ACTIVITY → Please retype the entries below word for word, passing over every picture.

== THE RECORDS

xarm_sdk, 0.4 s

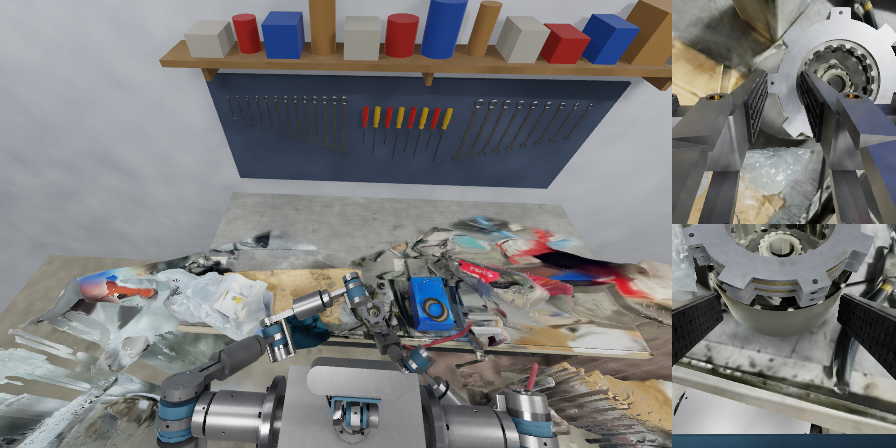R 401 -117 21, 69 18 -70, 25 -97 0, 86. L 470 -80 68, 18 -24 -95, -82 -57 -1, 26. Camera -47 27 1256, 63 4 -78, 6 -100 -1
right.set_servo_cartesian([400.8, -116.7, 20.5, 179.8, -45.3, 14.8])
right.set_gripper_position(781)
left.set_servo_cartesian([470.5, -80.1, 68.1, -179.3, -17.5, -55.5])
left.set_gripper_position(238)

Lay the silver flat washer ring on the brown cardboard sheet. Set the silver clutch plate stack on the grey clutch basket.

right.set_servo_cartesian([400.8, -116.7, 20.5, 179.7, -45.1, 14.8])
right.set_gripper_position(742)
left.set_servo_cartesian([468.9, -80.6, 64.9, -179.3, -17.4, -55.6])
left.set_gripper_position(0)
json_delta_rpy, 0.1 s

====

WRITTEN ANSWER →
xarm_sdk, 0.4 s

R 401 -117 21, 69 18 -70, 25 -97 0, 86. L 470 -80 68, 18 -24 -95, -82 -57 -1, 26. Camera -47 27 1256, 63 4 -78, 6 -100 -1
right.set_servo_cartesian([400.8, -116.7, 20.5, 179.8, -45.3, 14.8])
right.set_gripper_position(781)
left.set_servo_cartesian([470.5, -80.1, 68.1, -179.3, -17.5, -55.5])
left.set_gripper_position(238)

Lay the silver flat washer ring on the brown cardboard sheet. Set the silver clutch plate stack on the grey clutch basket.

right.set_servo_cartesian([400.8, -116.7, 20.5, 179.7, -45.1, 14.8])
right.set_gripper_position(742)
left.set_servo_cartesian([468.9, -80.6, 64.9, -179.3, -17.4, -55.6])
left.set_gripper_position(0)
json_delta_rpy, 0.1 s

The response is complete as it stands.